Страница 4 из 25
— И дьявол. Смотреть на тебя, словно на солнце больно — режет до слепоты. А отвести взгляд не могу. Выжгла ты мне душу очами своими, ясочка моя синеглазая.
Сказал "моя", а она и возразить не смогла. Правильно это как-то прозвучало. Перед тем, как солнце первые лучи показало, к себе притянул за затылок и губы ее своими накрыл. Сначала нежно, осторожно так, что княжна вся задрожала и колени подогнулись, а потом жадно и голодно. Не знала она, что поцелуи такими ядовито-сладкими бывают, что отравят ядом ее горьким и навсегда к нему привяжут веревками с узлами, которые не развязать и не разрубить.

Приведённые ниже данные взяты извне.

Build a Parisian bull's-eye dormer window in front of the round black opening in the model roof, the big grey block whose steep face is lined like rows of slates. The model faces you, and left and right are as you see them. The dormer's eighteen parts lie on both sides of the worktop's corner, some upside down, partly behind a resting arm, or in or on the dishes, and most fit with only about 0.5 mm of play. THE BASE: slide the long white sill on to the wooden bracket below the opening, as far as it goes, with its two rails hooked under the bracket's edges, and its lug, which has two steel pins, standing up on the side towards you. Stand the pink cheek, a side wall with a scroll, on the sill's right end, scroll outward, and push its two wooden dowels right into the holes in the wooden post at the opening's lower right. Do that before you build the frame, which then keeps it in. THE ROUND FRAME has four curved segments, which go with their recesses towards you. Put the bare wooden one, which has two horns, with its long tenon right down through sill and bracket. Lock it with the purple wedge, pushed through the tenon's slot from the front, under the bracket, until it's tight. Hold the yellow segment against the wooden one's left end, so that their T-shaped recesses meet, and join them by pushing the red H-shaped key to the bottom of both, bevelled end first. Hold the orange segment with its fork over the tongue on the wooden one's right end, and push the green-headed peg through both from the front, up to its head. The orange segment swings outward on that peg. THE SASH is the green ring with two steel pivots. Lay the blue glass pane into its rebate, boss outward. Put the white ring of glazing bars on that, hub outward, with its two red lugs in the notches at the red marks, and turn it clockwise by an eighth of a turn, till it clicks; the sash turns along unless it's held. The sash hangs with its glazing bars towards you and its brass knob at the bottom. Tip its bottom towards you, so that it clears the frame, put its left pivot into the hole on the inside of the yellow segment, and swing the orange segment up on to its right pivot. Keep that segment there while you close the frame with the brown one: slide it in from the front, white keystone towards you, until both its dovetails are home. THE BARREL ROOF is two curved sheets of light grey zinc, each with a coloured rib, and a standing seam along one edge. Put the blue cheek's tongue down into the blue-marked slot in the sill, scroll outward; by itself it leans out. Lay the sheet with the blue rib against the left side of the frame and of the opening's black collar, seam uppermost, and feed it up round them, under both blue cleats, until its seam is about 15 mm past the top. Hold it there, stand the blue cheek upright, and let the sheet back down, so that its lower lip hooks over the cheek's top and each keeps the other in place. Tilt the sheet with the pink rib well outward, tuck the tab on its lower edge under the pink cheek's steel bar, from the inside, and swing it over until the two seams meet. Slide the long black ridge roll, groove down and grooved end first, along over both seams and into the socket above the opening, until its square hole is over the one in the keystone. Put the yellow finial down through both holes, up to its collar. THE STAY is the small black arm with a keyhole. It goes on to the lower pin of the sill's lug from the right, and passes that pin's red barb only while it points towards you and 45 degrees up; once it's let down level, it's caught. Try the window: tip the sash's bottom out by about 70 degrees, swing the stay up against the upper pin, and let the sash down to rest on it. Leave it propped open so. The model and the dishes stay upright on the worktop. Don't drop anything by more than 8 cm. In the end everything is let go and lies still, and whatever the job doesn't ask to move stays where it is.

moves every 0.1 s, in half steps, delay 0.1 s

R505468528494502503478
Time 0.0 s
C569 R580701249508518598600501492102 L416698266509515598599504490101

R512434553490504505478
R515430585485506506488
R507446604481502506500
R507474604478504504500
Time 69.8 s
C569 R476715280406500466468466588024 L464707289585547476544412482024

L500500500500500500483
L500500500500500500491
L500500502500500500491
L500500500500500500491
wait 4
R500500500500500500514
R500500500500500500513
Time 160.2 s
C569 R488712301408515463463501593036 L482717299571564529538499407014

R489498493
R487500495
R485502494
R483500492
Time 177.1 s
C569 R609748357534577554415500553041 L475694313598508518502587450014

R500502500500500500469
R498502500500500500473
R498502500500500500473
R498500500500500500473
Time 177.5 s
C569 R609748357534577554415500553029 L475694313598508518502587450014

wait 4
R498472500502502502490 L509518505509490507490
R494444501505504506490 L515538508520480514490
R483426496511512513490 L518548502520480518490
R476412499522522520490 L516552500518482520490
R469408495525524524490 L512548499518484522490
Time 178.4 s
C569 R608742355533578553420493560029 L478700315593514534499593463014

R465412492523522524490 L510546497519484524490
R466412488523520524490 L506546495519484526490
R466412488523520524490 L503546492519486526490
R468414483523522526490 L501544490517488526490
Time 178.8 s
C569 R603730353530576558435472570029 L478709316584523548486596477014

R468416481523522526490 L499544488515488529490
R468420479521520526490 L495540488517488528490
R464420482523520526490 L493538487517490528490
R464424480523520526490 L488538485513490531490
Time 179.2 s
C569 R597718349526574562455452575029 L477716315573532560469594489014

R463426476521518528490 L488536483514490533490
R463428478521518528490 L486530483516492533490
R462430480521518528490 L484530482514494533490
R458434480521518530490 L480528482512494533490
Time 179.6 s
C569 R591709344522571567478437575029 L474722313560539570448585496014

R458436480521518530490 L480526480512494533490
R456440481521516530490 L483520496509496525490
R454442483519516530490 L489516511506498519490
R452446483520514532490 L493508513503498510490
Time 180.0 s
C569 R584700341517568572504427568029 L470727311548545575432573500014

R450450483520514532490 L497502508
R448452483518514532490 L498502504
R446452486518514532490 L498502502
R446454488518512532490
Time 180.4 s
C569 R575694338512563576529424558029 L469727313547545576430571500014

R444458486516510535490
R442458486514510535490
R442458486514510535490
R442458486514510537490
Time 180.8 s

Дыхание ее выпил так, что больше ни одного вздоха без его губ сделать не могла. Волосы ее сжимал ладонями горячими, губы терзал и терзал, и у нее сердце биться переставало от наслаждения. Спину ее вдавливал так, что к нему всем телом льнула и грудью под тонкой сорочкой об узоры на его жилетке цеплялась, сосками, болезненно тугими, мучительно горящими от неясных желаний. И неважно стало, кто он и кто она. Казалось, это где-то за пределами озера осталось. Не мог быть нелюдем-Богуном ее Иванко. Не могли руки, что волосы ей перебирали, людей резать, да хаты жечь.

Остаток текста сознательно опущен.